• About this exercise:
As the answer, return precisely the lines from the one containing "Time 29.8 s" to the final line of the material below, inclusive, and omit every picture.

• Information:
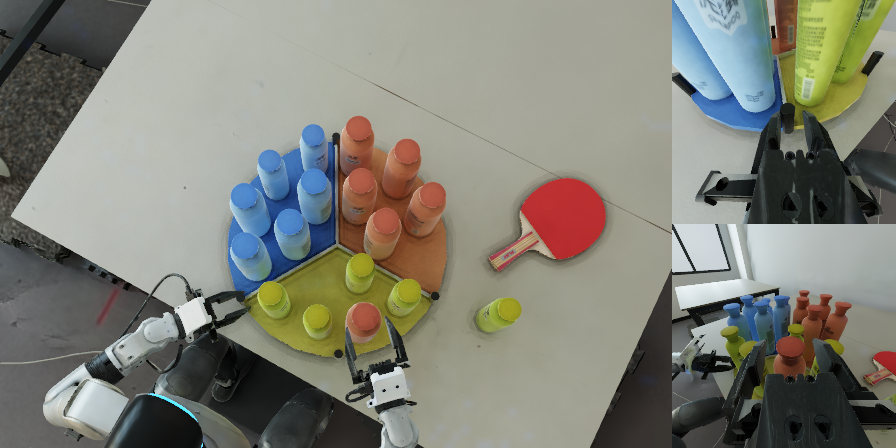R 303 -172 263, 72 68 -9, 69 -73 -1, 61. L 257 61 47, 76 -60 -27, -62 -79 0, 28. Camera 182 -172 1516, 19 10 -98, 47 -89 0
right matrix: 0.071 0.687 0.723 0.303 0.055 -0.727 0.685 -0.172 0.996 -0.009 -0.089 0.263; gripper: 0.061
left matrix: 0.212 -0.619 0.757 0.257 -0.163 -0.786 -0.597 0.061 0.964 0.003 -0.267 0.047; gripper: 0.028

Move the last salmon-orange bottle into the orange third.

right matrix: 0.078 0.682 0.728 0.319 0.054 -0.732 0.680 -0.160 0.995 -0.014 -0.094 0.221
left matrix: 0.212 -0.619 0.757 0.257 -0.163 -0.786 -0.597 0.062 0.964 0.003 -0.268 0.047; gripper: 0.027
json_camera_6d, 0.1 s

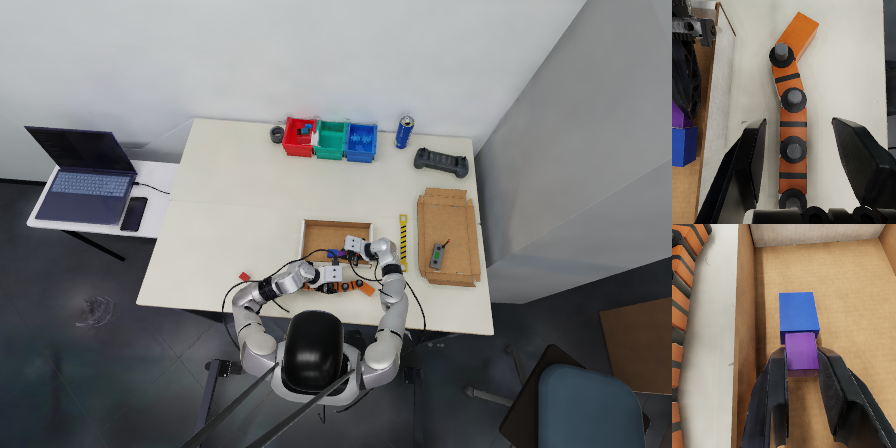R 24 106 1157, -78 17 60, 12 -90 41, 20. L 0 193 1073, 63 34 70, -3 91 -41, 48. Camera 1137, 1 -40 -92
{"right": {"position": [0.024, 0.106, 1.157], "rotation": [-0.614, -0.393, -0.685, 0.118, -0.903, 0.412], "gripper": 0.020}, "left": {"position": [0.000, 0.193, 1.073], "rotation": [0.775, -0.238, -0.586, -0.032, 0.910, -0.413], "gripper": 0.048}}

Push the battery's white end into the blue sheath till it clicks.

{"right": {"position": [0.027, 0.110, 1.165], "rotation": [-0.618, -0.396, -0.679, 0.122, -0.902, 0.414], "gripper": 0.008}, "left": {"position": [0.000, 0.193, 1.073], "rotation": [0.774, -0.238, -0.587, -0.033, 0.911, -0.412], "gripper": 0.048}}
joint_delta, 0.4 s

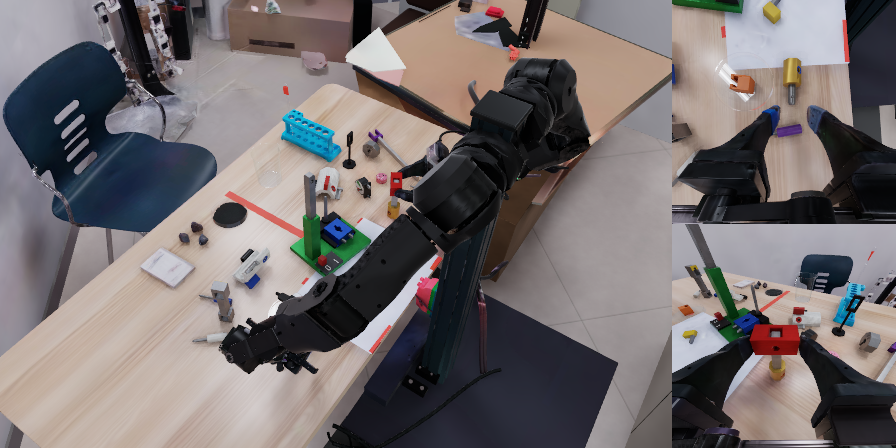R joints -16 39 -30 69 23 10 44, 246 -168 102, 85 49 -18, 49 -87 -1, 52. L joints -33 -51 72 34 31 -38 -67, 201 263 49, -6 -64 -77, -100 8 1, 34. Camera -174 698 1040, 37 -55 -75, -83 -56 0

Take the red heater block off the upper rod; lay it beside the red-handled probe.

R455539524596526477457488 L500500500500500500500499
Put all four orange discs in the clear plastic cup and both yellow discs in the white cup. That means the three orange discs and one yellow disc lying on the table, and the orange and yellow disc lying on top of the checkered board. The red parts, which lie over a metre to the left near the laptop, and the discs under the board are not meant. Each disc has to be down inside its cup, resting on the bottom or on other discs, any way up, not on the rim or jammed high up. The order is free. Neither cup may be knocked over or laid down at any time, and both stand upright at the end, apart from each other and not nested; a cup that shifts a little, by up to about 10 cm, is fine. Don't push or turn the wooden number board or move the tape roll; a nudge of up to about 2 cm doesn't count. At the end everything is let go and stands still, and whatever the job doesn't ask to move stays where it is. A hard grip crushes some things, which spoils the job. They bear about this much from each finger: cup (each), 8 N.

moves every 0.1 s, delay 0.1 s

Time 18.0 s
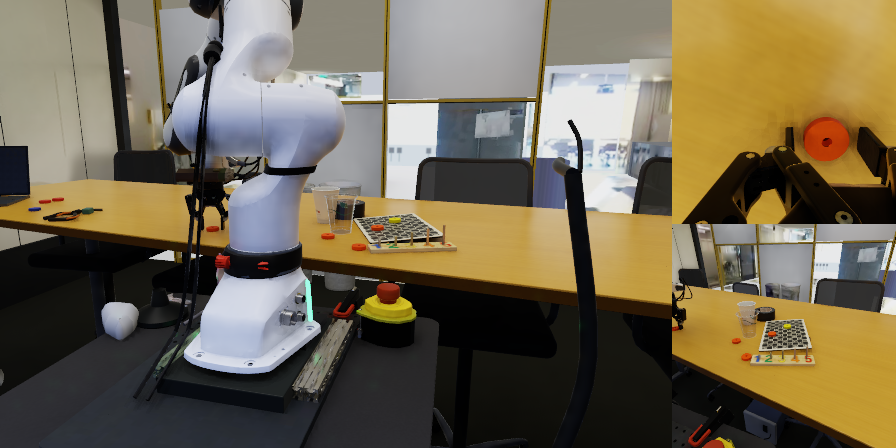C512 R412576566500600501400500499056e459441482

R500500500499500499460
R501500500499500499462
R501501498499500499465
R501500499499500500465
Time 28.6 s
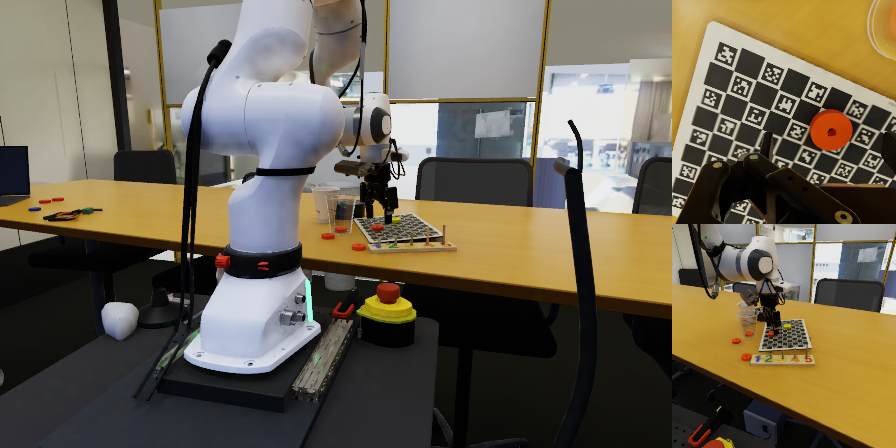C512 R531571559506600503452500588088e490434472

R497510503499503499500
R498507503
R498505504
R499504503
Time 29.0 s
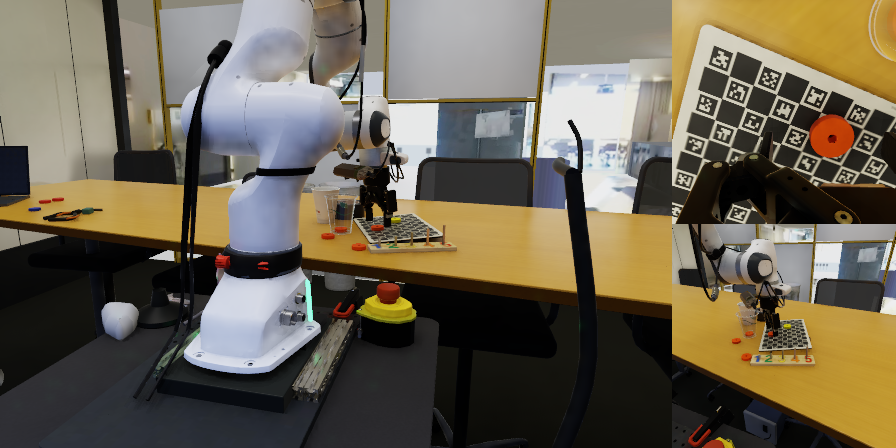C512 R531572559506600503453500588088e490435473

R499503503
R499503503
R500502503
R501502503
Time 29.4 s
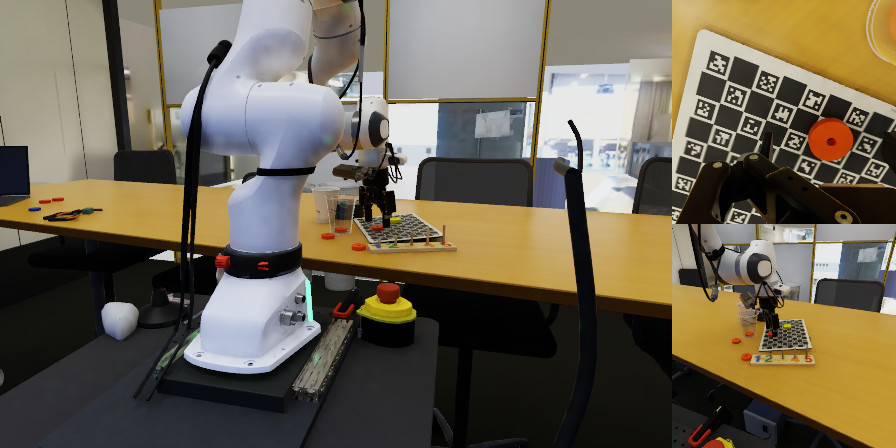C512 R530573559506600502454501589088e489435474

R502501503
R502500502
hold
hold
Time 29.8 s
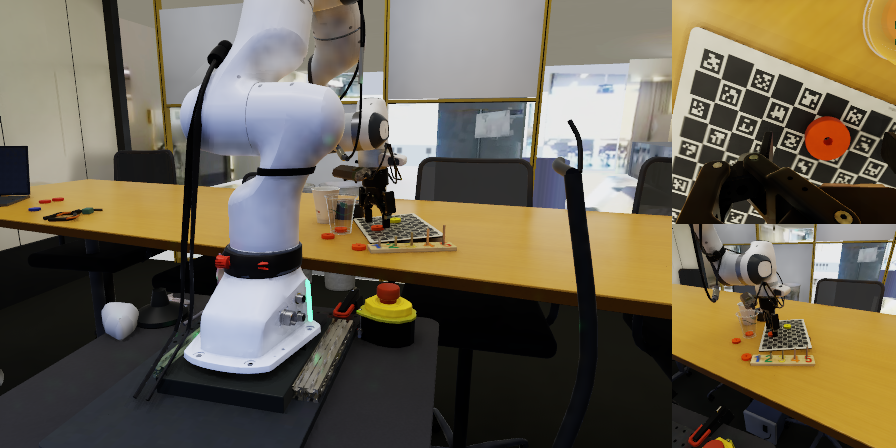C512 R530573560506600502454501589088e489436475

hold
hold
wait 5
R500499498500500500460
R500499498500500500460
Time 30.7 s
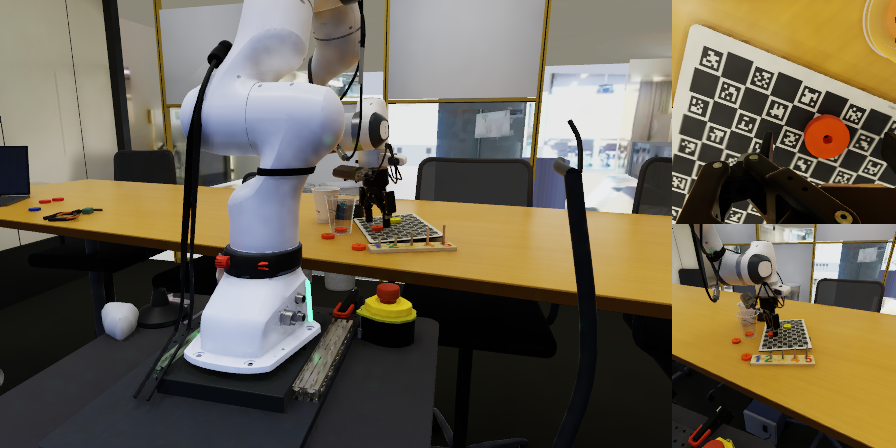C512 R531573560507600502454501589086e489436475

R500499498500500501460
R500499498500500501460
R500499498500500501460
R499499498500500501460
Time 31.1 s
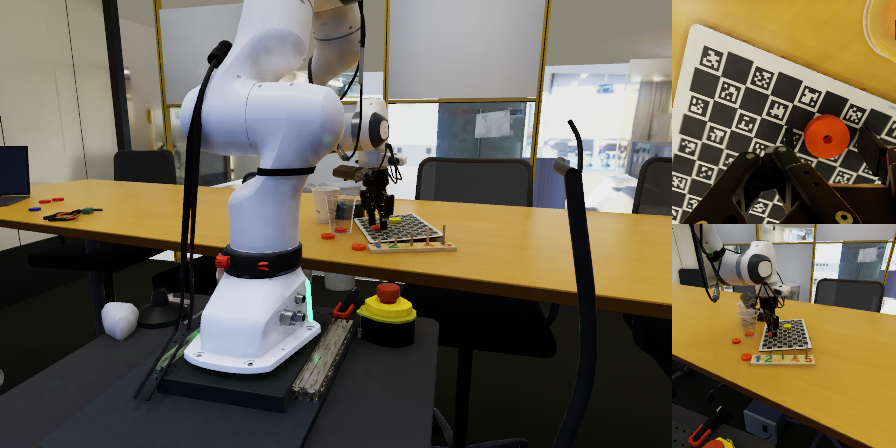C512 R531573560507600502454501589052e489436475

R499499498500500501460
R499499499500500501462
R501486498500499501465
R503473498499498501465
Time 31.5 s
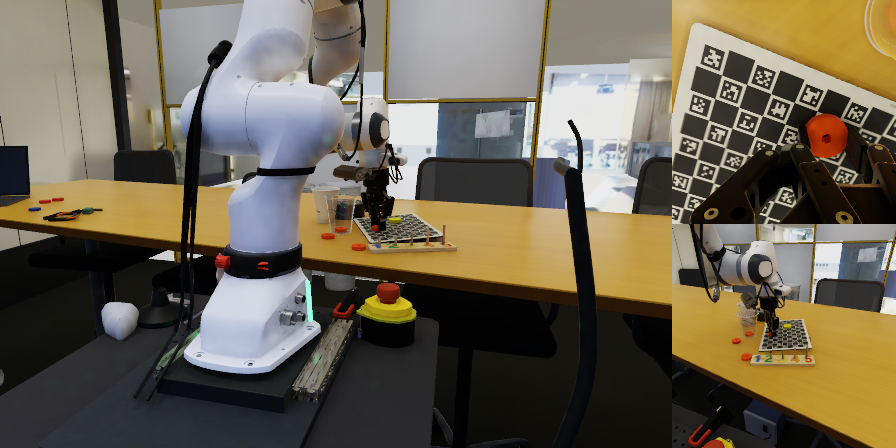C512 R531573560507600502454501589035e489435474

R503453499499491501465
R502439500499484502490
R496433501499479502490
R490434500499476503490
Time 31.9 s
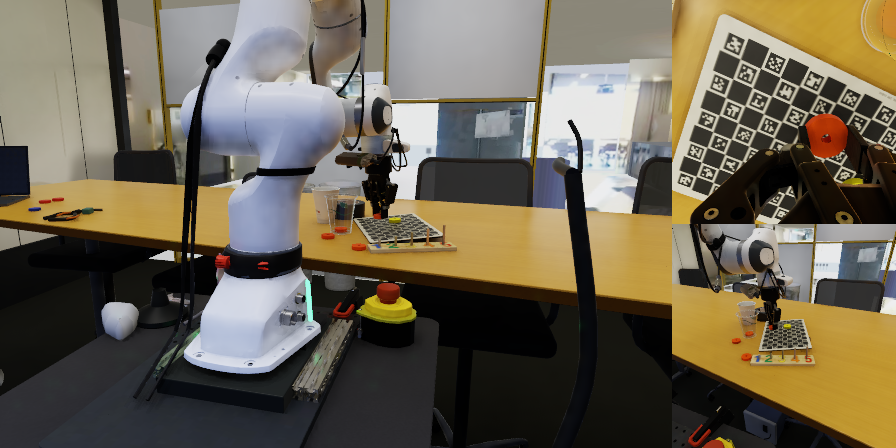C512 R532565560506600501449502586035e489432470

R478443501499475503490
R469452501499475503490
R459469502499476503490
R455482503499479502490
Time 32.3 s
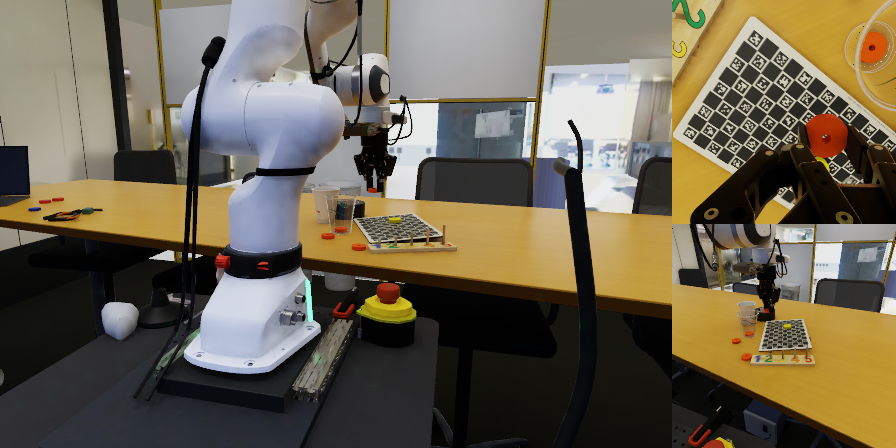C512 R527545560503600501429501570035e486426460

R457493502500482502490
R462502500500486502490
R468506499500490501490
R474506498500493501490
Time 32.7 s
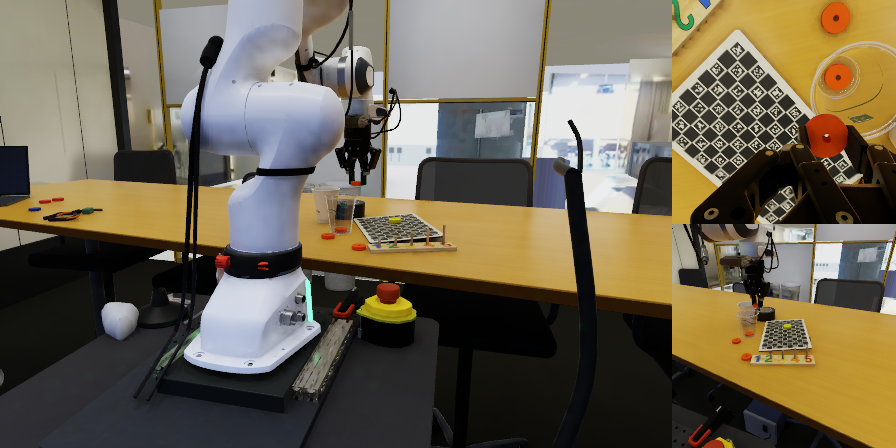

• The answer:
Time 29.8 s
C512 R530573560506600502454501589088e489436475

hold
hold
wait 5
R500499498500500500460
R500499498500500500460
Time 30.7 s
C512 R531573560507600502454501589086e489436475

R500499498500500501460
R500499498500500501460
R500499498500500501460
R499499498500500501460
Time 31.1 s
C512 R531573560507600502454501589052e489436475

R499499498500500501460
R499499499500500501462
R501486498500499501465
R503473498499498501465
Time 31.5 s
C512 R531573560507600502454501589035e489435474

R503453499499491501465
R502439500499484502490
R496433501499479502490
R490434500499476503490
Time 31.9 s
C512 R532565560506600501449502586035e489432470

R478443501499475503490
R469452501499475503490
R459469502499476503490
R455482503499479502490
Time 32.3 s
C512 R527545560503600501429501570035e486426460

R457493502500482502490
R462502500500486502490
R468506499500490501490
R474506498500493501490
Time 32.7 s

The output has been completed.